Health ministers in Wales, Scotland and Northern Ireland will decide if they are to join the register.
Fresh efforts will also be made to regulate adverts to end the era of "win a boob-job" competitions.
The cosmetic procedures industry has been quietly booming. It was worth £750m in the UK in 2005, £2.3bn in 2010 and is forecast to reach £3.6bn by 2015.
However, the PIP implant scandal led doctors to describe the field as a poorly regulated "crisis waiting to happen".
The French company Poly Implant Prothese sold faulty implants containing sub-standard silicone gel with double the rupture rate of other implants.
It caused a global scare affecting 300,000 women.
'Data-free zone'
A review described the UK as a "data-free zone" with a serious lack of records about which women had been given PIP implants or what had happened to them.
The NHS and some private companies will trial a new system for registering implants, similar to the National Joint Registry for hip operations, before making it compulsory across England.
Dr Dan Poulter, health minister for England, told the BBC: "The PIP implant scandal has shone a light on what is sometimes a cowboy industry where there are some murky practices.
"What we need to do is more effectively track the quality of implants women receive and to make sure that when things go wrong with those implants, that can be acted on as quickly as possible - setting up a register will help us to do that."
The Department of Health also said it was working with the Advertising Standards Authority (ASA) to tackle "irresponsible marketing" such as buy-one-get-one-free deals and competitions for men to "win a boob-job" for their girlfriends.
The ASA has already banned adverts from companies advertising "Boob jobs - more affordable than you may think" for "trivialising breast enhancement surgery".
Dr Poulter said: "That sort of marketing is irresponsible because it can change the way a woman looks for the rest of their life and we need to see greater responsibility from the cosmetic industry in how they advertise themselves and we're going to clamp down."
'Early warning system'
The Royal College of Surgeons will also create new qualifications and professional standards for cosmetic surgery.
Rajiv Grover, consultant plastic surgeon and president of the British Association of Aesthetic Plastic Surgeons (BAAPS), said: "Whilst we're pleased there is to be a clampdown on time-linked incentives that place undue pressure on the public, we continue to call for an outright ban on all advertising of medical procedures.
"People considering cosmetic surgery have a lot to think about: possible risks, their own expectations, the qualifications of the provider, recovery - whether there's a Christmas sale, a two-for-one if they book by Friday... should never play a part in a sensible decision-making process."
Vicky Ashton, who had PIP implants and is part of a campaign group for those women affected, told BBC News changes in the industry were not coming "far enough fast enough".
"What is taking the government so long and why on earth are they just piloting this scheme? It should have been rolled out months and months ago, and everybody should be forced to take part in it."

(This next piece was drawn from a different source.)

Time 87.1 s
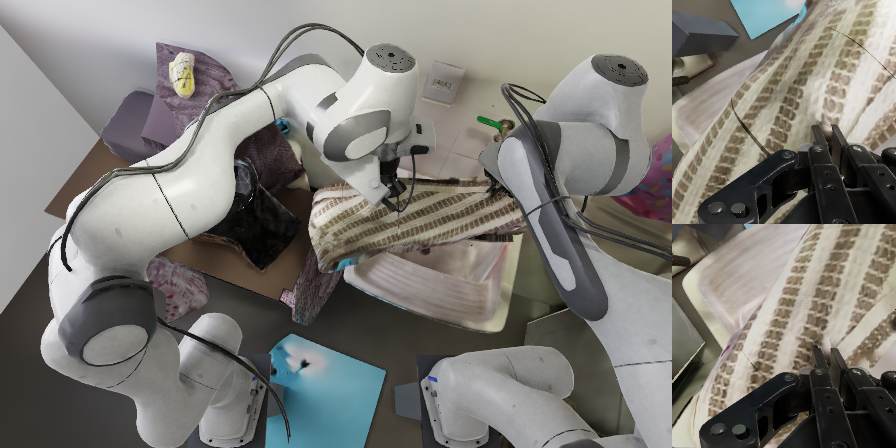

She added: "My main concern is this is great going forward, but what about the women that are affected now - what [is the government] doing for them?"
Mr Simon Withey, a consultant plastic surgeon and part of the panel which reviewed the industry, told the BBC: "The rhetoric is it's a cowboy industry. It's not. Most surgeons are excellent, but it doesn't take many poor ones to wreak havoc."
He said a breast implant register was "exactly the right thing to do".
"It acts as an early warning system of product failure which would have been helpful in PIP and it is now critical that if there are any product failures in the future that we can track patients as quickly as possible."